To draw this all back to The Local article, it then becomes a piece of a larger puzzle. It is perfectly rational and understandable why someone in a Third World country with limited options to make money would turn to generative AI. Platforms encourage usage with their policies. Withered journalistic outlets have less safeguards to evaluate new writers who use ChatGPT or Claude. Paltry payments for freelance articles, brought on by the slow starvation of news, dissuades writers in global north countries from honestly attempting to pitch. But in countries where income has been throttled by decades of neocolonialism, imperialism, instability and resource extraction, these monetary rewards are worth far more. If generative-AI streamlines this process to allow for more income, its use is a natural progression. This is not to blame each individual "Victoria Goldiee," but to point out that this is a systemic issue. Of course, with the environmental impacts of generative AI use, people in Third World countries are far more likely to suffer the effects of climate change.
In short, wealthy white capitalists in the global north created technology to boost valuation of their companies. Usage of these tools, in turn, was incentivized by big tech platforms offering monetary rewards– payments that would go furthest in Third World countries. People in those countries then use these tools to push disinformation and further boost usage statistics for these companies.

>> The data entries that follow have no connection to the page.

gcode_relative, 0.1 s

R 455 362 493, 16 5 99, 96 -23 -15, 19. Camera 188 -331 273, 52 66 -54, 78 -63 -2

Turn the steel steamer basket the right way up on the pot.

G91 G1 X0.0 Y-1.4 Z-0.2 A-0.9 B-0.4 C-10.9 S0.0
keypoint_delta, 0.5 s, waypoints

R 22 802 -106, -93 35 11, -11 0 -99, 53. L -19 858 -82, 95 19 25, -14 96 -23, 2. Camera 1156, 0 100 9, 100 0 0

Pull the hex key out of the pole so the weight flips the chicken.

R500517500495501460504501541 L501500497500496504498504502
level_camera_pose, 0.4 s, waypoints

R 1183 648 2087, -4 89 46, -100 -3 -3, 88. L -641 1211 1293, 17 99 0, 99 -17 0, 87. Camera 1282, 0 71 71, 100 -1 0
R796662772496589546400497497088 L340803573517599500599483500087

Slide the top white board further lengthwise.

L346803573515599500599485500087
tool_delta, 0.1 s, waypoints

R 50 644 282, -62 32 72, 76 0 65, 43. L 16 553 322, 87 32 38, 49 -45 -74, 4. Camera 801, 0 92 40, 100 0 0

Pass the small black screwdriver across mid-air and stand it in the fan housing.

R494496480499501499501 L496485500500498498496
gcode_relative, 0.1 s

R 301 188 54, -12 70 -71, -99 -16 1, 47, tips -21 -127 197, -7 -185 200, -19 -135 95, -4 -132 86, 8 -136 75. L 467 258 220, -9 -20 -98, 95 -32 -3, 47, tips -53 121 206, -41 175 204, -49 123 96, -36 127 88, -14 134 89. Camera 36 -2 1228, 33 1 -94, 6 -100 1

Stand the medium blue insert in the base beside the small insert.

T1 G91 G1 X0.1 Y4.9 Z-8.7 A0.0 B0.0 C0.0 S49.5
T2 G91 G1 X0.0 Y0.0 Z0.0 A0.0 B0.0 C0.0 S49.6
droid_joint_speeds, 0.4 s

These statistics, gathered by the companies, are then used to justify further resource extraction, damaging the climate and these Third World countries in particular.
It's clear that the disinformation crisis of generative AI, and the impact it's having on news outlets around the world, is fundamentally tied into both the economic and social exploitation of the Third World. It's important that this dynamic was brought up in The Local reporting, as tackling the issue without this material analysis fails to paint the full picture of the continuing exploitation that plagues the world.